Thursday 11 December 2014

Anansi Cameron

I was a young lad from a small fishing town in the NE of Scotland in the mid twentieth century. My enculturation seeded me with high expectations of the good and great.

I was expected to be silent in their presence and to implement their projects with efficiency and effectiveness. Things seemed to work out most of the time. But there were some incidents to suggest that all was not well.

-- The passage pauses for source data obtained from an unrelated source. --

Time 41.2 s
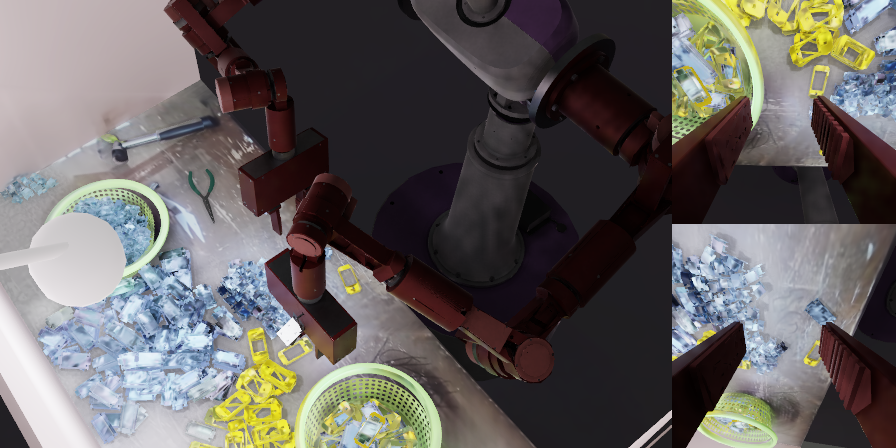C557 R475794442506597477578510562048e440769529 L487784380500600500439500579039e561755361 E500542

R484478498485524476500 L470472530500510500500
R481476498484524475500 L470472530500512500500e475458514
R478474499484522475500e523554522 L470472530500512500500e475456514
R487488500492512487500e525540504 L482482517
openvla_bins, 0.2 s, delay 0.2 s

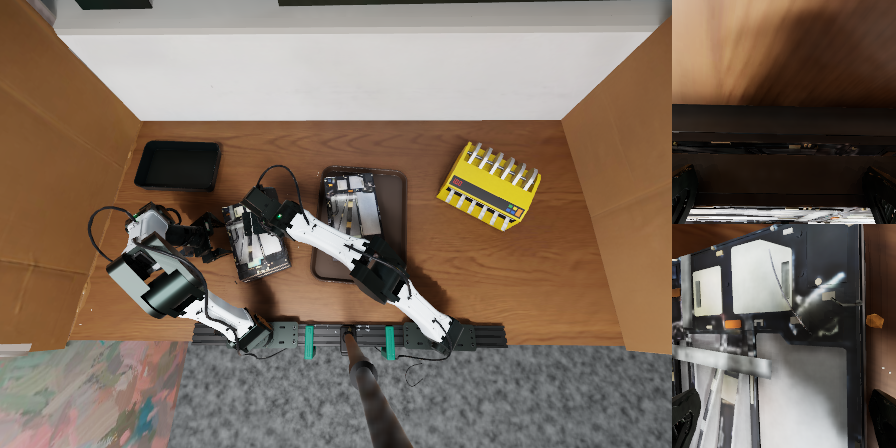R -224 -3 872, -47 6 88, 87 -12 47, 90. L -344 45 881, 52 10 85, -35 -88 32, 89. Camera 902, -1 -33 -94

  • On separate occasions the Minister and the English teacher wrongly accused me of plagiarism
  • The Suez Crisis (1956) showed that individuals in the good and great category can have very different views about what to do
  • The Profumo Affair  (1963) showed that many of the supposed good and great were  in fact bad and beastly.
  • Before the demise of local govt in 1975 there were some muted complaints about having to suck up to the Provost to get a house.
  • In a rural, co-ed, boarding school in Zambia in 1979 the Headmaster was renting out female students to ‘entertain’ local big men.
  • Whilst facilitating a curriculum conference in Belize in 1990 I was subject to an ad hominem attack by those representing technical and vocational education. The CEO for education apologised but I said that it did not matter. When a participant mounts an attack on a person it shows that they do not have any serious points to make.

I no longer remember when I first read Machiavelli (1469-1527). He is the father of real politics. Which often means of deceit. Private individuals are expected to keep their promises. Public figures often have to break them. In politics and business ‘reality’ changes very quickly. I cannot help but think of the reneging on the big VOW in the lead up to the Scottish Referendum. David Cameron says whatever it takes to get his own way – a text book Machiavellian!

Evolutionary psychology presumably has a take on this issue of deceit. We are social animals and therefore have concerns about status and place in the hierarchy. But in a fast changing world we must beware of group think and rigidity.

One of the folk heroes in the Caribbean is anansi spider who is a trickster, joker and clown. A trickster is a god, goddess, spirit, man, woman, or anthropomorphic animal that exhibits a great degree of intellect or secret knowledge and uses it to play tricks or otherwise disobey normal rules and conventional behaviour. Variability is thus assured and is available for selection.

Anancy Cameron plays the vow trick – it never fails.

1 comment:

  1. oops should read shades \ of Shakespeare and the web of deceit....!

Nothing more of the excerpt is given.